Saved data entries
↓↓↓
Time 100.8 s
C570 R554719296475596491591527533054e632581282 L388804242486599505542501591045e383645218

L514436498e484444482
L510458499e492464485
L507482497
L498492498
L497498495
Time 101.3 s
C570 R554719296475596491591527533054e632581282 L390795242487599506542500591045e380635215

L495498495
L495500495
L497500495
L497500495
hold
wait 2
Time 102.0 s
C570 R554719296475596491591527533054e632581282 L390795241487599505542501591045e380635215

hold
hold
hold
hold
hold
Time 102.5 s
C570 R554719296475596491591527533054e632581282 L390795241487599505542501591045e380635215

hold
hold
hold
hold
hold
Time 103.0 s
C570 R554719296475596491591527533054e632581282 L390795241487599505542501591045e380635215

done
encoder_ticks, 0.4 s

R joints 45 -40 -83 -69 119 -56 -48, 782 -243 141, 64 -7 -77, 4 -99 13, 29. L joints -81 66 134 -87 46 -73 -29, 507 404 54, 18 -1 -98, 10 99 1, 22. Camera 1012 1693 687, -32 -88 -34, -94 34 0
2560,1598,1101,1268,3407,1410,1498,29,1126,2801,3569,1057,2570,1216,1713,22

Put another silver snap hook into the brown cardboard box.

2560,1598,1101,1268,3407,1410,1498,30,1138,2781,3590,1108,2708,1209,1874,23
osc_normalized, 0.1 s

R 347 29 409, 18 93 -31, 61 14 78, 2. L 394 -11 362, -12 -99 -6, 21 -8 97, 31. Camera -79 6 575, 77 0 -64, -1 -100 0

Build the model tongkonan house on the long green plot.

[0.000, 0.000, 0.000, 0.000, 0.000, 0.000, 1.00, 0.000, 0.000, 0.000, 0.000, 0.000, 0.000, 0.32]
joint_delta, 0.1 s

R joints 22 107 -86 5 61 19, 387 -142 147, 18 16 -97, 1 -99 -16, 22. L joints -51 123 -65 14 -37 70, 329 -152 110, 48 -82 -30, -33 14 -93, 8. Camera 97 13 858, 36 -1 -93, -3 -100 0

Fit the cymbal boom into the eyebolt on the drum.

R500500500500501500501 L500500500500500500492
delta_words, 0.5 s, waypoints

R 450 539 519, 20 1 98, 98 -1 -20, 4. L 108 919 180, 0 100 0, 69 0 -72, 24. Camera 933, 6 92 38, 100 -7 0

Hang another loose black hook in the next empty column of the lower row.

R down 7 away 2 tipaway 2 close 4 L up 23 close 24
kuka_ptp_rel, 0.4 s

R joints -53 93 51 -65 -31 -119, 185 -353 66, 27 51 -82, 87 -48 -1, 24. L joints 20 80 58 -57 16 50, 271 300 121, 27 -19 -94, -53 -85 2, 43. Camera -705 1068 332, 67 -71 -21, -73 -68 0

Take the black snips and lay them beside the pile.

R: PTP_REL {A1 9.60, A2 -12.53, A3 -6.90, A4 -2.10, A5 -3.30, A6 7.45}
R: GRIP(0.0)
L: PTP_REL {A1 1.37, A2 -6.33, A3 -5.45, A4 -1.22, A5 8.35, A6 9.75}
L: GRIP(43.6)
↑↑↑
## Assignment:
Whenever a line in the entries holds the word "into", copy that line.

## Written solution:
Put another silver snap hook into the brown cardboard box.
Fit the cymbal boom into the eyebolt on the drum.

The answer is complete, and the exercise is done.